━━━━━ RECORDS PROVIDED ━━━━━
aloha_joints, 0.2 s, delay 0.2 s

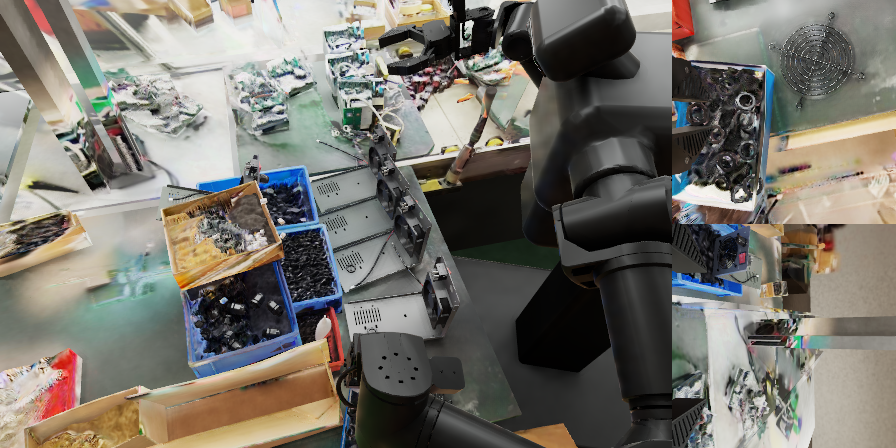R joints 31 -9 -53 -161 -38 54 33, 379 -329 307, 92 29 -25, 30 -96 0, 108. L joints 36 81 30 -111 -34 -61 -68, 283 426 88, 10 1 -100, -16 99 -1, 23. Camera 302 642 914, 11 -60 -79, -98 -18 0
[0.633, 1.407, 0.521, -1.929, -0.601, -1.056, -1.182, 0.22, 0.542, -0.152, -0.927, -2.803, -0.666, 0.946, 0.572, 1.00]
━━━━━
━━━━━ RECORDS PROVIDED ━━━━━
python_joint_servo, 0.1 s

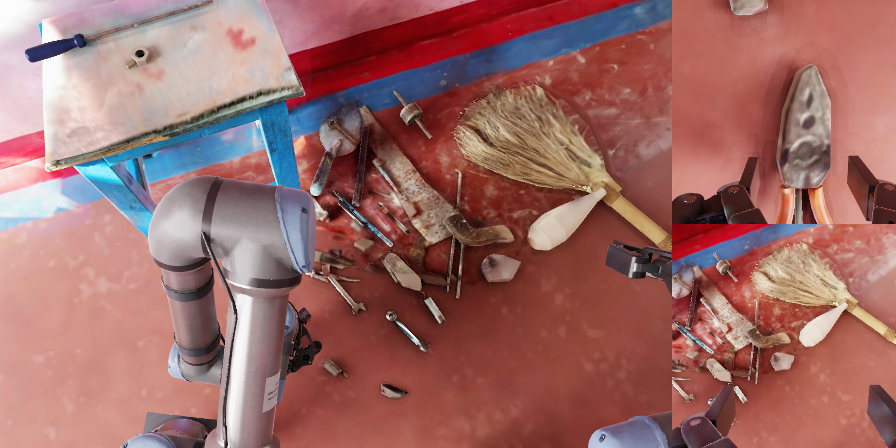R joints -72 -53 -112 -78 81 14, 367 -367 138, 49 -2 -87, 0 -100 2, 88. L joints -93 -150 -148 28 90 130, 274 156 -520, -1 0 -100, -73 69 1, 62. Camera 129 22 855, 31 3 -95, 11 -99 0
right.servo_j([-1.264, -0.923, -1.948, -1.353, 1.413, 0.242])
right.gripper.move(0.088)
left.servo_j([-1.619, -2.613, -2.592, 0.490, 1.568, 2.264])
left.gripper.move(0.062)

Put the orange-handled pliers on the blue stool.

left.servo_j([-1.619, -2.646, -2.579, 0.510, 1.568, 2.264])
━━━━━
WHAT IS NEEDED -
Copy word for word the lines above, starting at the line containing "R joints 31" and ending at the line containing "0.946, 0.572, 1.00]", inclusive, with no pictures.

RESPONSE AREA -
R joints 31 -9 -53 -161 -38 54 33, 379 -329 307, 92 29 -25, 30 -96 0, 108. L joints 36 81 30 -111 -34 -61 -68, 283 426 88, 10 1 -100, -16 99 -1, 23. Camera 302 642 914, 11 -60 -79, -98 -18 0
[0.633, 1.407, 0.521, -1.929, -0.601, -1.056, -1.182, 0.22, 0.542, -0.152, -0.927, -2.803, -0.666, 0.946, 0.572, 1.00]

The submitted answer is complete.